Sadly though, the movie lacks the heart and satirical commentary of Jonathan Swift's original story. It replaces it with Jack Black's antics. Another loud American doing obnoxious things in a strange land, only this time the land is inhabited by tiny people.
The Blu-ray: Vital Disc Stats
'Gulliver's Travels' comes to Blu-ray in a combo pack from Fox which includes the movie on a 50-GB Dual Layer disc and a DVD copy which also contains the Digital Copy.
From the neat looking opening credits to the endless CGI doctored scenes, 'Gulliver's Travels' looks exceptionally solid on Blu-ray. It's 1080p picture is colorful, and never hints at any underfunded green screen work.
The movie was shot digitally, and does contain a few of the problems we usually see with these kinds of movies. Noise becomes a little cumbersome during darker scenes, and blacks aren't always as deep as they could be. The movie doesn't have that filmic look that we seek out. Having said that, colors are rich and plentiful. The miniature work is shown off in great detail with the palace and the surrounding areas of Liliput constructed with the utmost attention to detail.
Black is blended well with the variety of green screen effects applied around him. The video presentation never makes any of the effects look bad. Fine detail during close ups features more pores and fine hairs than you can count. This is a solid presentation by Fox.
'Gulliver's Travels,' when it was released in theaters, had a full 7.1 mix attached to it. Fox, however, has seen fit to mix this Blu-ray release with a standard DTS-HD Master Audio 5.1 mix. I'm not saying it's bad, I'm just saying that it would have been nice to have the full theater sound reproduced on this Blu-ray.

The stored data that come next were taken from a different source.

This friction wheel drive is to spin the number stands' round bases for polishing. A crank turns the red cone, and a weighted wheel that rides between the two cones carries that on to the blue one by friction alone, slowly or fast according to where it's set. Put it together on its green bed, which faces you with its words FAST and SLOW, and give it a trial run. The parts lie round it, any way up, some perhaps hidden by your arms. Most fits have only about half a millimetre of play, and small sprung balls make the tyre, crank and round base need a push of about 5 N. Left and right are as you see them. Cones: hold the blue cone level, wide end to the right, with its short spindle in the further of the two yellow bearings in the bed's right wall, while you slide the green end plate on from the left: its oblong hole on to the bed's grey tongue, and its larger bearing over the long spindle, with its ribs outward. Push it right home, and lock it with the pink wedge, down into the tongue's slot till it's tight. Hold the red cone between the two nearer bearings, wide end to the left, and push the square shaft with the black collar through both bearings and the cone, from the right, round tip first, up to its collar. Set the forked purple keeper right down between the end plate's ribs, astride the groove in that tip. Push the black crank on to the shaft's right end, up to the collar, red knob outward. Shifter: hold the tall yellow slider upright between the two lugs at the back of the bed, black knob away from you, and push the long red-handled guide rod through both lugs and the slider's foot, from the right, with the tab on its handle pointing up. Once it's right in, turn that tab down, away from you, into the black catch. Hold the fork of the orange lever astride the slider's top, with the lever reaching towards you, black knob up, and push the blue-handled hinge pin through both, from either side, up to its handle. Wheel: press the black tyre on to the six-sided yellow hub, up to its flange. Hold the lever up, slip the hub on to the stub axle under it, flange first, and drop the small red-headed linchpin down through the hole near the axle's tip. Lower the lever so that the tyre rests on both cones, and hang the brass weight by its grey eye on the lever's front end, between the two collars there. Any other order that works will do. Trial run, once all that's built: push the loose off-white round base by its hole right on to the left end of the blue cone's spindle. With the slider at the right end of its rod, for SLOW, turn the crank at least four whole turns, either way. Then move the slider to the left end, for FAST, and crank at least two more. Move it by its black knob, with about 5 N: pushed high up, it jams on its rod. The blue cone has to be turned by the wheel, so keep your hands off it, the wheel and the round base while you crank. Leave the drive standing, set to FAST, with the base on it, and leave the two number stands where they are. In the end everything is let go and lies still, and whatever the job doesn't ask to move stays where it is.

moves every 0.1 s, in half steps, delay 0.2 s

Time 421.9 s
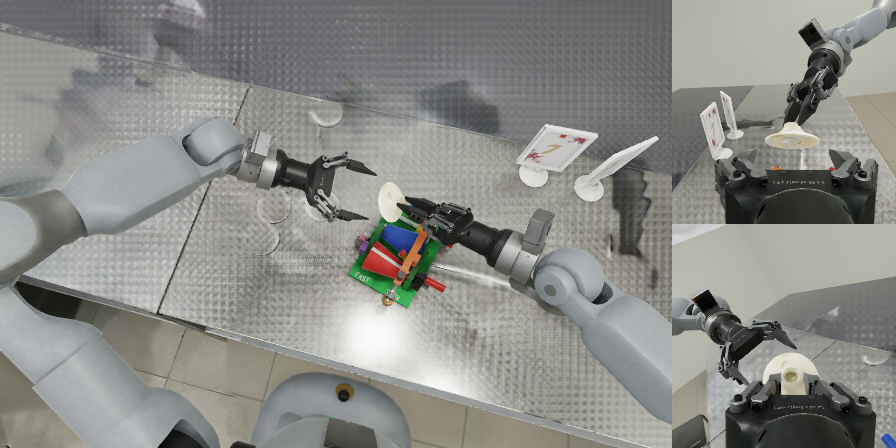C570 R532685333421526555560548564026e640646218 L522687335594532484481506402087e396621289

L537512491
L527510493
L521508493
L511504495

We still get a fairly lively affair with the 5.1 mix. Ambient noise is constant and engrossing. Tiny people chatter away in the rear channels as they wonder who this new giant is. LFE booms whenever Gulliver takes a step or when he's escaping from the ropes that have fastened him to the ground. Dialogue is clear and intelligible. Panning effects work smoothly as is evidenced by the sea battle where hundreds of tiny cannonballs whiz towards Gulliver's stomach only to be turned back by his flabbiness.
Fans of the show will most likely be enthralled by this audio presentation, but it's disappointing that Fox saw fit to not give us the true theatrical experience on this release.

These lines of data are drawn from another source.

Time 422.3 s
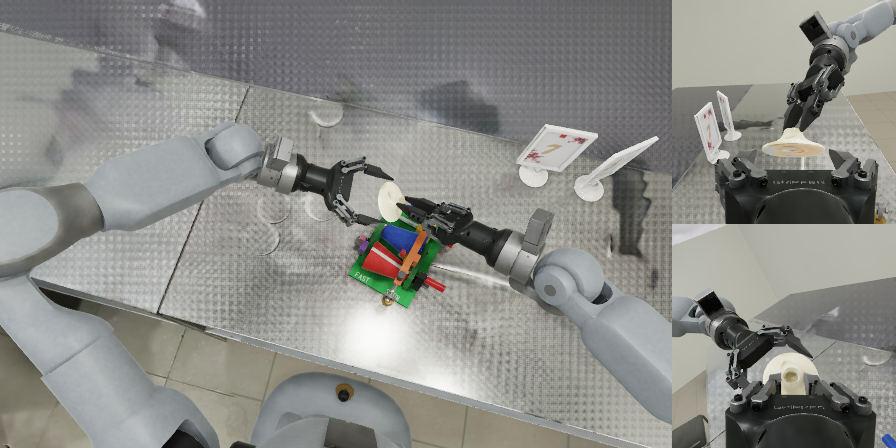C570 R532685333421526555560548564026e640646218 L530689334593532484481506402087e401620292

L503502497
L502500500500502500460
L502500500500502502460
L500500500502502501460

'Gulliver's Travels' is mindless and boneheaded. It has maybe a handful of chuckles tucked away in its mess of a movie. What is it about modern comedy writers that think bodily functions mean humor? A guy gets crushed by Jack Black's half-covered butt and sucked up into his butt crack. Yeah, pure comedy gold. The video and audio are solid, but it would have been nice if Fox saw fit to include the theatrical 7.1 presentation along with this Blu-ray. There's quite a few special features, but they're pretty much all promotional fluff. Even though the overall score rounded out at three stars, you should still skip this one. You won't be sad that you missed it.